Rp-Serie Glaubensgemeinschaften (3) Gläubige bereiten sich auf die nahe Wiederkunft Jesu vor

Hilden · 120 Gemeindemitglieder zählt die neuapostolische Gemeinde in Haan, rund 20 davon sind Kinder, etwa 25 sind Senioren.

Haan Mattis liebt die Kirchenorgel. Mit seinen kleinen Fingern drückt der zweijährige die Tasten, lauscht aufmerksam den hallenden Klängen, lacht. Der kleine Junge ist das jüngste Gemeindemitglied der neuapostolischen Kirche Haan und bewegt sich vertraut in den Räumlichkeiten des Gotteshauses an der Eisenbahnstraße (gegenüber vom Haaner Bahnhof).

"Ich bin selbst in diesen Glauben hineingeboren worden, habe ihn natürlich auch im Jugendalter mal hinterfragt und abgeglichen mit den anderen Konfessionen. Letztlich aber merke ich immer wieder, dass ich hier genau richtig bin", erklärt seine Mutter, Carola Gebelin. Daher war es für sie keine Frage, auch ihre eigenen beiden Kinder neuapostolisch taufen zu lassen. "Wir sind eine unglaublich tolle Gemeinde, eine große Familie, wir verbringen viel Zeit miteinander, feiern Feste.
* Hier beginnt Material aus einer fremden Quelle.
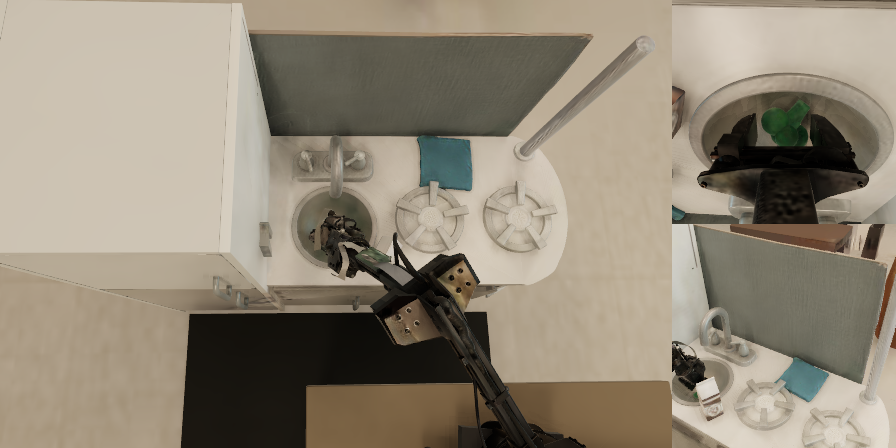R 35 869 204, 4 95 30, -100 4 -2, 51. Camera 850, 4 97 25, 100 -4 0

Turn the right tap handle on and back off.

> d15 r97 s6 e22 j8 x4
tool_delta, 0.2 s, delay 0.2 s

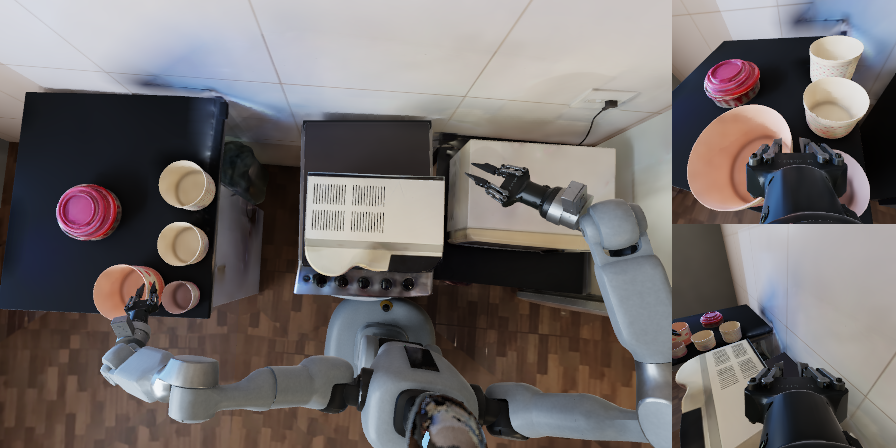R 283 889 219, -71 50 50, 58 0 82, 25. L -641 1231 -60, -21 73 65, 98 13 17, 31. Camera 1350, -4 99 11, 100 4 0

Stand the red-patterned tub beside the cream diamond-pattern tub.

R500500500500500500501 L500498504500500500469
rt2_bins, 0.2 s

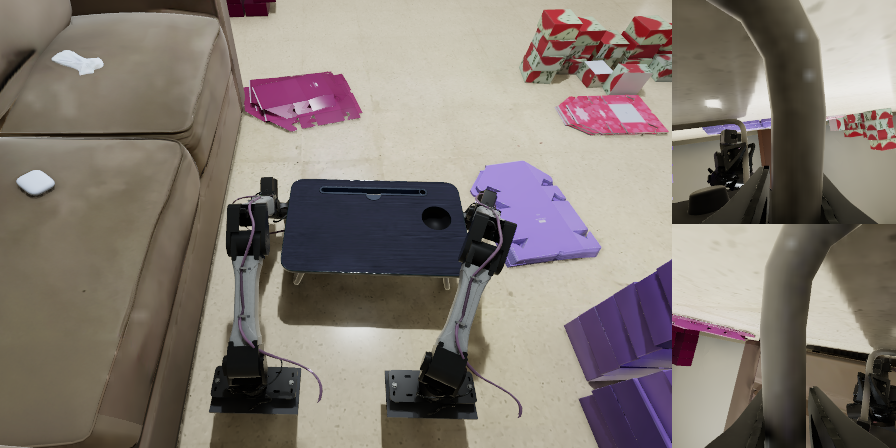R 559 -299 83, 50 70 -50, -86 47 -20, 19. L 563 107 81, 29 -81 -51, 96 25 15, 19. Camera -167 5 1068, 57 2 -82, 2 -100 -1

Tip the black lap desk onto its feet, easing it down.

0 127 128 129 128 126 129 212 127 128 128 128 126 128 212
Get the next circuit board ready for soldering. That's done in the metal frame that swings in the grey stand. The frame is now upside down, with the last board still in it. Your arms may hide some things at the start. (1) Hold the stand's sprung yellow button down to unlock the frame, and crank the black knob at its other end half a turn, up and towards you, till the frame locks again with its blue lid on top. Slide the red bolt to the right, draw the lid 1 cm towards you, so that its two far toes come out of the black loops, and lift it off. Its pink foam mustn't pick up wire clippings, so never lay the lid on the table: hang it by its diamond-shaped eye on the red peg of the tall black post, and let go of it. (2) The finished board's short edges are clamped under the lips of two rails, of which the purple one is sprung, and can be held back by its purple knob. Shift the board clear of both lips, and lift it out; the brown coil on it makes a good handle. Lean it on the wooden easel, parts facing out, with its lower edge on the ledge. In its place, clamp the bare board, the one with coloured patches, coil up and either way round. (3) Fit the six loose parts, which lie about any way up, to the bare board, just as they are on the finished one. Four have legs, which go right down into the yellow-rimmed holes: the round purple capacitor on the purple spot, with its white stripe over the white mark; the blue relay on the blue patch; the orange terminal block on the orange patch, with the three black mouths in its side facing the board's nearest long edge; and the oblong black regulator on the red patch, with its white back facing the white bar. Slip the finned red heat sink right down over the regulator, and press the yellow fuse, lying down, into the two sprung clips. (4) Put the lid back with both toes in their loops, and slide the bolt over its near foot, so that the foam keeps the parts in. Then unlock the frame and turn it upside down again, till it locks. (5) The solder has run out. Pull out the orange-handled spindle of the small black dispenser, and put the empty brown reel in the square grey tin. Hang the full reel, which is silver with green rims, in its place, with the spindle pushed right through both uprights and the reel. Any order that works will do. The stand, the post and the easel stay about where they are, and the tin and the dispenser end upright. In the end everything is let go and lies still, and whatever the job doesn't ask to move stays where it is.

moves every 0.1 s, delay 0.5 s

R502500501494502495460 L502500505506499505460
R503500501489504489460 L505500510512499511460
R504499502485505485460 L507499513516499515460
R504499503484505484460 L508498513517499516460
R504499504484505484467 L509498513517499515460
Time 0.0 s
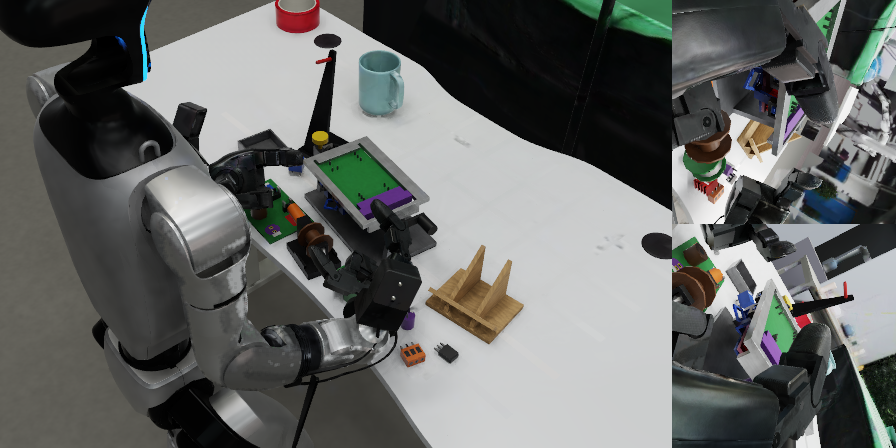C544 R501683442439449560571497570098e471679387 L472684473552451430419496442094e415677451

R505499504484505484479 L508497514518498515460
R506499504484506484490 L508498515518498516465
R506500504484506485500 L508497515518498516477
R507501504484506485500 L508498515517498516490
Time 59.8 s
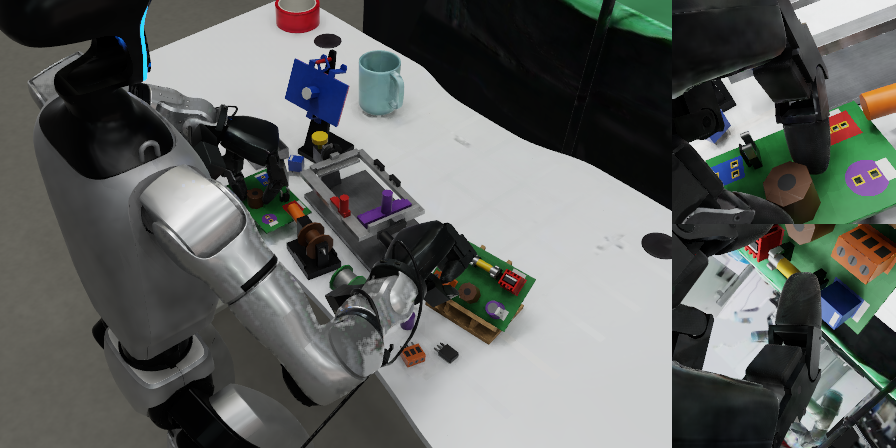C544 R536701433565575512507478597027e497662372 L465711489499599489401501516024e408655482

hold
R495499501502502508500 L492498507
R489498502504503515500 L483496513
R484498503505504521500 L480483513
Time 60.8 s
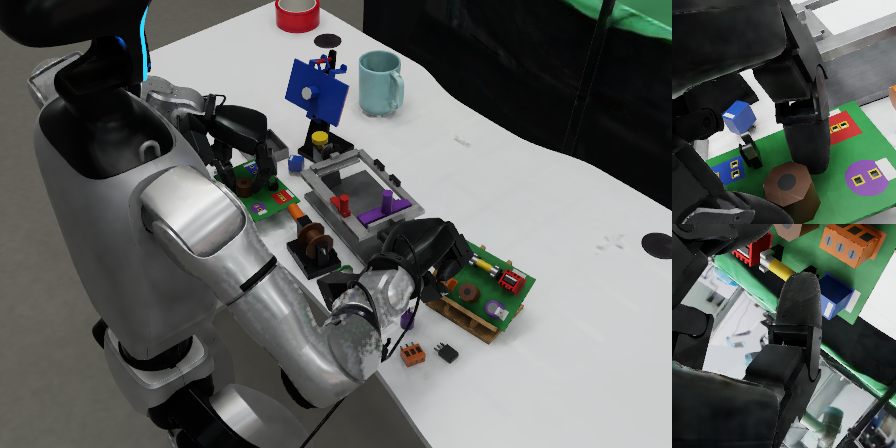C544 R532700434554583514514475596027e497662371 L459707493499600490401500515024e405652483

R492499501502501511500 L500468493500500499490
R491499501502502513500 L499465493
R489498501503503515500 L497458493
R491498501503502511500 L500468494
Und wenn ich Probleme habe, stoße ich hier in der Kirche immer wieder auf Gott und spüre, dass er mich versteht, dass er zu mir spricht."

120 Gemeindemitglieder zählt die neuapostolische Kirche in Haan, rund 20 davon sind Kinder, etwa 25 Senioren. Außenstehende haben häufig Berührungsängste, wissen den Glauben nicht einzuordnen, bringen ihn mit Sekten in Verbindung. "Wir sind offen nach außen, wir verstecken uns nicht, wir haben schlichtweg nichts zu verbergen. Dass es sogenannte Aussteiger gibt, die Kontroverses behaupten, wissen wir - die gibt es aber überall", erklärt Ralf Geyer, Vorsteher der Haaner Gemeinde. Auch die für eine Sekte typische Auffassung, nur der eigenen Glaube sei der einzig Wahre, weist Geyer weit von sich. "So etwas würden wir uns niemals anmaßen. Ich kann für mich sagen, dass mein Glauben für mich richtig ist. Das gilt aber nicht automatisch für alle anderen." Die neuapostolische Kirche entspricht in ihren Strukturen der katholischen Kirche, in ihrem Glauben dagegen im Wesentlichen der protestantischen Konfession. Unterschiede gebe es nur wenige, sagt Ralf Geyer. "Wir glauben an die ewige Gemeinschaft mit Gott und wir bereiten uns auf die Wiederkunft Jesu in naher Zukunft vor. Und der Apostel spendet die drei heiligen Sakramente, die Wassertaufe, die Versiegelung und das Abendmahl."

Generell aber, so sagt es auch Carola Gebelin, gehe es, wie in anderen Glaubensrichtungen schlicht um die Umsetzung christlicher Werte im alltäglichen Miteinander. Mehrmals am Tag wird zuhause mit den Kindern gebetet. Auch die 12-jährige Lena ist fest im neuapostolischen Glauben verankert. "Ich bete viermal am Tag, das gibt mir so viel. Ich fühle mich beschützt und nicht alleine mit meinen Sorgen."

Ruth Müller feiert bald ihren 80. Geburtstag. Derzeit aber beschäftigt sie - wie so viele Menschen - der schreckliche Flugzeugabsturz der Germanwings-Maschine mit 150 Toten. Warum Gott so etwas zulässt - darauf weiß auch die tief gläubige Seniorin keine Antwort. "Letztlich spricht Gott ja nicht dem Menschen seine eigene Verantwortung ab, das wäre zu einfach. Ich mag nicht mutmaßen, wie es den Angehörigen geht und Trost können auch wir von der neuapostolischen Kirche kaum geben. Vielleicht nur darin, dass wir wissen, dass es irgendwann ein Wiedersehen geben wird."